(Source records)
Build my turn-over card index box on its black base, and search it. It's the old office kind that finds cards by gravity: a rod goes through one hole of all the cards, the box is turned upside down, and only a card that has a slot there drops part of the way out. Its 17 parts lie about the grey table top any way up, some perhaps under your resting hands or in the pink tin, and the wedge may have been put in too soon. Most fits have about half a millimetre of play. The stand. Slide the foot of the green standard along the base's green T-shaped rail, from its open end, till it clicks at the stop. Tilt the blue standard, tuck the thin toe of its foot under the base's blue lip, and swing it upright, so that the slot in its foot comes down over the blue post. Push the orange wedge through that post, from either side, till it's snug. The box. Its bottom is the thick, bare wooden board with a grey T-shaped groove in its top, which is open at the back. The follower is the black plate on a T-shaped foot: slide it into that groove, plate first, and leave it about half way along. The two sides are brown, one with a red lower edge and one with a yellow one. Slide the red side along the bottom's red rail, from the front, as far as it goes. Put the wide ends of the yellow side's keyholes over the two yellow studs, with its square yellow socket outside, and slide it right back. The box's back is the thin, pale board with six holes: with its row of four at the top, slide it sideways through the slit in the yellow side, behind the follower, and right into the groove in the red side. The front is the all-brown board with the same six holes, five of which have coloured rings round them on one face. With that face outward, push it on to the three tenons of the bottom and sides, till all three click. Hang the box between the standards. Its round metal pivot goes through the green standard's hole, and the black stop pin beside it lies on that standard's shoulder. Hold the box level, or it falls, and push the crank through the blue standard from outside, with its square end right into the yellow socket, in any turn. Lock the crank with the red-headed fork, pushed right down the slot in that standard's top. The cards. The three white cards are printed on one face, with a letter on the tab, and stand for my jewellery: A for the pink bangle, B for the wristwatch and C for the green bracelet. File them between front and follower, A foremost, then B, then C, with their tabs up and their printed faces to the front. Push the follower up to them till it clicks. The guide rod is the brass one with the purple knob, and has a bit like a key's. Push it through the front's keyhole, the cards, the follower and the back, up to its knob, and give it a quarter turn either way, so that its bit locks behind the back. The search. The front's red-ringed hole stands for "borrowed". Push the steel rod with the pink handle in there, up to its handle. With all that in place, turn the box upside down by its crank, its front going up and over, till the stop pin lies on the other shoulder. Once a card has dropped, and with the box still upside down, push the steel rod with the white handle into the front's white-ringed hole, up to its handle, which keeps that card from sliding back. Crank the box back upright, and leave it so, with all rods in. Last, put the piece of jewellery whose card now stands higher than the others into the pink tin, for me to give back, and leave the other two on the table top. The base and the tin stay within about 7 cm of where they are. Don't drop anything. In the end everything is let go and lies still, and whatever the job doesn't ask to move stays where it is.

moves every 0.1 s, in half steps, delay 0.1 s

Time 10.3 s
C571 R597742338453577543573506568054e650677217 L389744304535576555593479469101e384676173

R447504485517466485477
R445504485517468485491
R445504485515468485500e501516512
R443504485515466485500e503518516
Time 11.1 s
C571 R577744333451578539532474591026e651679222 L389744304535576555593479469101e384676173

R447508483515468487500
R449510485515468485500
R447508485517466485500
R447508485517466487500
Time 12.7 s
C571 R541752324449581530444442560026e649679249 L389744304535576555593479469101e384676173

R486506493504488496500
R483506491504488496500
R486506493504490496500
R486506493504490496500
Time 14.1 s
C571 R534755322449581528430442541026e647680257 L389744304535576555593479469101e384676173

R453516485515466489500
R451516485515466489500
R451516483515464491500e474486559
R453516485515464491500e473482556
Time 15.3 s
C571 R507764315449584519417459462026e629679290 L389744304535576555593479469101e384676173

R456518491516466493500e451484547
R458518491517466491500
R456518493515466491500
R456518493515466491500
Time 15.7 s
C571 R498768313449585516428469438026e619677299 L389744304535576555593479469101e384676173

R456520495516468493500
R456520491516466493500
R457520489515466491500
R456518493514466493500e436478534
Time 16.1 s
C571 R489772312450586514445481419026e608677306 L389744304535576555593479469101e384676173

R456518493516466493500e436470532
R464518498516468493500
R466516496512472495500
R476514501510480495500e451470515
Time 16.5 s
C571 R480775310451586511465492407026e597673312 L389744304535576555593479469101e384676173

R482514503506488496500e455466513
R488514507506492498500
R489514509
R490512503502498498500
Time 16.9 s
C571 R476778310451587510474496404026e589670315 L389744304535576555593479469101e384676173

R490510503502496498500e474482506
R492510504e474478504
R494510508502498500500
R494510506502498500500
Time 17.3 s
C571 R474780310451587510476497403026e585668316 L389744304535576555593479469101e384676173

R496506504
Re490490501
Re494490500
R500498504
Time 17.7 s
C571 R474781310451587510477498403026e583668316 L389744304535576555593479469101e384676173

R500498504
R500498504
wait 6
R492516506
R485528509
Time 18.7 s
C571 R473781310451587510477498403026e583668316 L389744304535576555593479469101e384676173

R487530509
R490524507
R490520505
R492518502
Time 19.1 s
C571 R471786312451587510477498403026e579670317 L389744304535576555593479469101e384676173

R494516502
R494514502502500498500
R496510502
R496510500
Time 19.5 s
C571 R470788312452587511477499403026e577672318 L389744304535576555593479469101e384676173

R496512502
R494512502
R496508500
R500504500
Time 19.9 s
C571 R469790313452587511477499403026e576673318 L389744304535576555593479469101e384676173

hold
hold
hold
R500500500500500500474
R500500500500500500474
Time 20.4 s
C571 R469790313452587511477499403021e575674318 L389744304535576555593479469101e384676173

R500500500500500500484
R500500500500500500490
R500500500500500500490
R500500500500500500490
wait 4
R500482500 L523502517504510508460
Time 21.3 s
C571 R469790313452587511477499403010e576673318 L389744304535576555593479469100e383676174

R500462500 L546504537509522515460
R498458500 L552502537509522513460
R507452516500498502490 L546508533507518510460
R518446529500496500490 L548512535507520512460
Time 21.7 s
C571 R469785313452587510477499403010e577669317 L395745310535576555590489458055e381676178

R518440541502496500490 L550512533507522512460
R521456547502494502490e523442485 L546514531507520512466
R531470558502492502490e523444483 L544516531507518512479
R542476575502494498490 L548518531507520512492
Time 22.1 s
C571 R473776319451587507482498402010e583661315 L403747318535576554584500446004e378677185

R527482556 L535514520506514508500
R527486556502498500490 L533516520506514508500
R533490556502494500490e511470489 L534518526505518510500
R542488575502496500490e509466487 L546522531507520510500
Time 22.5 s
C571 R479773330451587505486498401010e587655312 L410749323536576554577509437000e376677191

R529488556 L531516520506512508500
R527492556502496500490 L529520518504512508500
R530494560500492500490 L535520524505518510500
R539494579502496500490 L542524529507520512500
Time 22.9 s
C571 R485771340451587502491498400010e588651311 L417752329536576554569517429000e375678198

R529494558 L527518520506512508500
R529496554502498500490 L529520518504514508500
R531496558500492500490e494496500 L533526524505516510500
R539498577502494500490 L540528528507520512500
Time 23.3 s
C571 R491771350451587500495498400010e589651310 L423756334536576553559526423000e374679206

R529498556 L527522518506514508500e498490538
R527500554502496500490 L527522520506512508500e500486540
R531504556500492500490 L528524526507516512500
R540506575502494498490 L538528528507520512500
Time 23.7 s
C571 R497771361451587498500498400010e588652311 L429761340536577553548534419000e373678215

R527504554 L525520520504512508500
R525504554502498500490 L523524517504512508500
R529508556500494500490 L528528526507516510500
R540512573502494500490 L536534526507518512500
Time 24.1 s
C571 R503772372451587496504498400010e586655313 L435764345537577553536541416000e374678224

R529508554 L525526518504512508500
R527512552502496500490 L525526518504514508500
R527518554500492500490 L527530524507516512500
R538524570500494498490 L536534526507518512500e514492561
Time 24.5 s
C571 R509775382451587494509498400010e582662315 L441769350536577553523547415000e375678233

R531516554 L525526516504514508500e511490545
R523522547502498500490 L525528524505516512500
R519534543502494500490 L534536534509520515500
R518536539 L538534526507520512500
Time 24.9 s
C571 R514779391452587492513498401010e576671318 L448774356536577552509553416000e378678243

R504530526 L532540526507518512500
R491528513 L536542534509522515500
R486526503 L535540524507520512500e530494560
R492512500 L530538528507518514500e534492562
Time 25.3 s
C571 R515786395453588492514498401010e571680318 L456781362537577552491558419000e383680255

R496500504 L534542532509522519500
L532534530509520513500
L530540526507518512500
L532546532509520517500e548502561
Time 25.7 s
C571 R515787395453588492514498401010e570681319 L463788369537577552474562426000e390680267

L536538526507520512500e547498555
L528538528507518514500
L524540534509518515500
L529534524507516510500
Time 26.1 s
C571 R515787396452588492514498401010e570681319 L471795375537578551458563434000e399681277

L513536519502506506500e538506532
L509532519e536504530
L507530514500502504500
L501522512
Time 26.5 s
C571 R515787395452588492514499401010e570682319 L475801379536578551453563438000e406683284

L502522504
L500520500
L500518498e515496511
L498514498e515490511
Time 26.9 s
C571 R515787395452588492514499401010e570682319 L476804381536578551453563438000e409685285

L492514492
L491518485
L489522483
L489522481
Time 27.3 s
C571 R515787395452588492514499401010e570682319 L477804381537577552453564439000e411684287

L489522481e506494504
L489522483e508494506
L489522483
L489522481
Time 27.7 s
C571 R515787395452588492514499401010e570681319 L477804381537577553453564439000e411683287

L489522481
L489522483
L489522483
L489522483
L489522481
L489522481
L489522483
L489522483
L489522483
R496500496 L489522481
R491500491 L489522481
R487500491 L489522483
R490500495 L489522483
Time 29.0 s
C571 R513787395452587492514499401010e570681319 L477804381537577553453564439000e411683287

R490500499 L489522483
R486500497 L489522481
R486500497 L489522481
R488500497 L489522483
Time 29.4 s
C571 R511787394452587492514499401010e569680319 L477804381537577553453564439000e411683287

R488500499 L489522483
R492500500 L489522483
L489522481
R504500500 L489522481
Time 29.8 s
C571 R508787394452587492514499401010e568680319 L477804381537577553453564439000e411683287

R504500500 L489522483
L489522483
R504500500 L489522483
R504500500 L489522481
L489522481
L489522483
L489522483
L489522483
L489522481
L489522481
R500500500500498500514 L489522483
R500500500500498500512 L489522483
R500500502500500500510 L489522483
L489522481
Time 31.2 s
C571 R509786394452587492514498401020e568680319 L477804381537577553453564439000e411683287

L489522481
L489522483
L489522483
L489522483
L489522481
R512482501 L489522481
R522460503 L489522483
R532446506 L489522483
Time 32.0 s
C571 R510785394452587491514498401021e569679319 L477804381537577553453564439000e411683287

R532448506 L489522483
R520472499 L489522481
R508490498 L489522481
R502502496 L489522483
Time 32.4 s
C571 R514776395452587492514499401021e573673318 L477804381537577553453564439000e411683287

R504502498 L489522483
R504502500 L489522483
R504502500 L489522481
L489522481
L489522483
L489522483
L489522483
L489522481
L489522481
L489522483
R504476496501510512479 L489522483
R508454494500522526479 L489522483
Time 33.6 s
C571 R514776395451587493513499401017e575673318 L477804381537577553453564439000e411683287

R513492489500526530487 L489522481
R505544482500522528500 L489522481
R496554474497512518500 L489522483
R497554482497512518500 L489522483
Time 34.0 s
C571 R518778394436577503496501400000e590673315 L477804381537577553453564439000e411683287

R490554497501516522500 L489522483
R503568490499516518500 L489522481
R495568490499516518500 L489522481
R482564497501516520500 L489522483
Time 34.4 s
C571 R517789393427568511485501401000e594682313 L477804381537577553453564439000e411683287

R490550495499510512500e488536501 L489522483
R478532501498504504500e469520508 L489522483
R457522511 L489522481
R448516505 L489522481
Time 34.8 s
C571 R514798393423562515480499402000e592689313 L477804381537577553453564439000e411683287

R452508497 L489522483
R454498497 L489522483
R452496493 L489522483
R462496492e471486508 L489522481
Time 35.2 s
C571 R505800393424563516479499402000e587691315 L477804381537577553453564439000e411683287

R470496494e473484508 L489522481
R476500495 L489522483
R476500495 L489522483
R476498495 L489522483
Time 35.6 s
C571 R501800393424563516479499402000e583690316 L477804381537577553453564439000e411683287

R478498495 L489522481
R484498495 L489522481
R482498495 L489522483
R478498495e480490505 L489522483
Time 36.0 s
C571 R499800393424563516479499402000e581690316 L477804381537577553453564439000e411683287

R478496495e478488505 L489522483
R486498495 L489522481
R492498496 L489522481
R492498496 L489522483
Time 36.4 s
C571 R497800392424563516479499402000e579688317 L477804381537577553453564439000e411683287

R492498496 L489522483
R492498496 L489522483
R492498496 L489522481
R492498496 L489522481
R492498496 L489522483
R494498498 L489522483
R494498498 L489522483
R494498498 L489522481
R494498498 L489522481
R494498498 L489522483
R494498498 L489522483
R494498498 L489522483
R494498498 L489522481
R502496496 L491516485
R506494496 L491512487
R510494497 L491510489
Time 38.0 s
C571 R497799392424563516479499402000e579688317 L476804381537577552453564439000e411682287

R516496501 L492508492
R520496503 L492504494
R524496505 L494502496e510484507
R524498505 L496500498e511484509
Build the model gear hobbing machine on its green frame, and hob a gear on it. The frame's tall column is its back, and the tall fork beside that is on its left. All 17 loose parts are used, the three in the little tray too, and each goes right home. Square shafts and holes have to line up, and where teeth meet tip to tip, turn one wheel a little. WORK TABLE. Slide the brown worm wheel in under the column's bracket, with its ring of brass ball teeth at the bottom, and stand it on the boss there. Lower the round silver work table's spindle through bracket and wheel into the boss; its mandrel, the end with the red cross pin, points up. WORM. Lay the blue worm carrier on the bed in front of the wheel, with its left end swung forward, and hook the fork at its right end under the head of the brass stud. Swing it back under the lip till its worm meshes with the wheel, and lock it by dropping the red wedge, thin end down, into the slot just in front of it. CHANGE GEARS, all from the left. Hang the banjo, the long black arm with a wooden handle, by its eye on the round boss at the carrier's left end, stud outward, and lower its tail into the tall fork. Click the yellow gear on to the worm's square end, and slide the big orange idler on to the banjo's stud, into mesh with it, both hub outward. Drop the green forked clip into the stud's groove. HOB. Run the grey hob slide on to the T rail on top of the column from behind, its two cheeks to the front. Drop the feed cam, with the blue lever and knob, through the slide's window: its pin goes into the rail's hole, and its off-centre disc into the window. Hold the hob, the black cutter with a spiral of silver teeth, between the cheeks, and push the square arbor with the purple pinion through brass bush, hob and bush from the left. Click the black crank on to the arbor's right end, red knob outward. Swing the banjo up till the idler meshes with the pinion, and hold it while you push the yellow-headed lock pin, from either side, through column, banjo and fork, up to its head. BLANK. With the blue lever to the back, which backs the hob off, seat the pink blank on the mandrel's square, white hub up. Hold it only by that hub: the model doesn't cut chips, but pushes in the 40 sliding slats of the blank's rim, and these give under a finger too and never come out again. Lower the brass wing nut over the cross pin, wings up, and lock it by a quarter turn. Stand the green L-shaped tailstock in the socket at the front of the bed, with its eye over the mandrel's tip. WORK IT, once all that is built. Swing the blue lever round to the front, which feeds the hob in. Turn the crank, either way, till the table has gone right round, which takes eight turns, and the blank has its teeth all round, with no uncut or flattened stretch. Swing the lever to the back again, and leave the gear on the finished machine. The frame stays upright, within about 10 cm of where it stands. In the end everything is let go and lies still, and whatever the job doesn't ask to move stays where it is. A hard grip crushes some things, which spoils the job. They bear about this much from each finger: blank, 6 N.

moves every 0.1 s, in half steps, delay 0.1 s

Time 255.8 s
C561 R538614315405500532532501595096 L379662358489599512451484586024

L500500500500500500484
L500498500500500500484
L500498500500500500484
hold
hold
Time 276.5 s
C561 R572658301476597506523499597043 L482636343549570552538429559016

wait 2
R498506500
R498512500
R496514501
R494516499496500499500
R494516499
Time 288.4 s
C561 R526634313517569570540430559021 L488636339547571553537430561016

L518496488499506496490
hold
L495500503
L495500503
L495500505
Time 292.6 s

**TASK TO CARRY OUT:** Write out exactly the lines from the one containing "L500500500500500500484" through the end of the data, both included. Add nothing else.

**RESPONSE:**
L500500500500500500484
L500498500500500500484
L500498500500500500484
hold
hold
Time 276.5 s
C561 R572658301476597506523499597043 L482636343549570552538429559016

wait 2
R498506500
R498512500
R496514501
R494516499496500499500
R494516499
Time 288.4 s
C561 R526634313517569570540430559021 L488636339547571553537430561016

L518496488499506496490
hold
L495500503
L495500503
L495500505
Time 292.6 s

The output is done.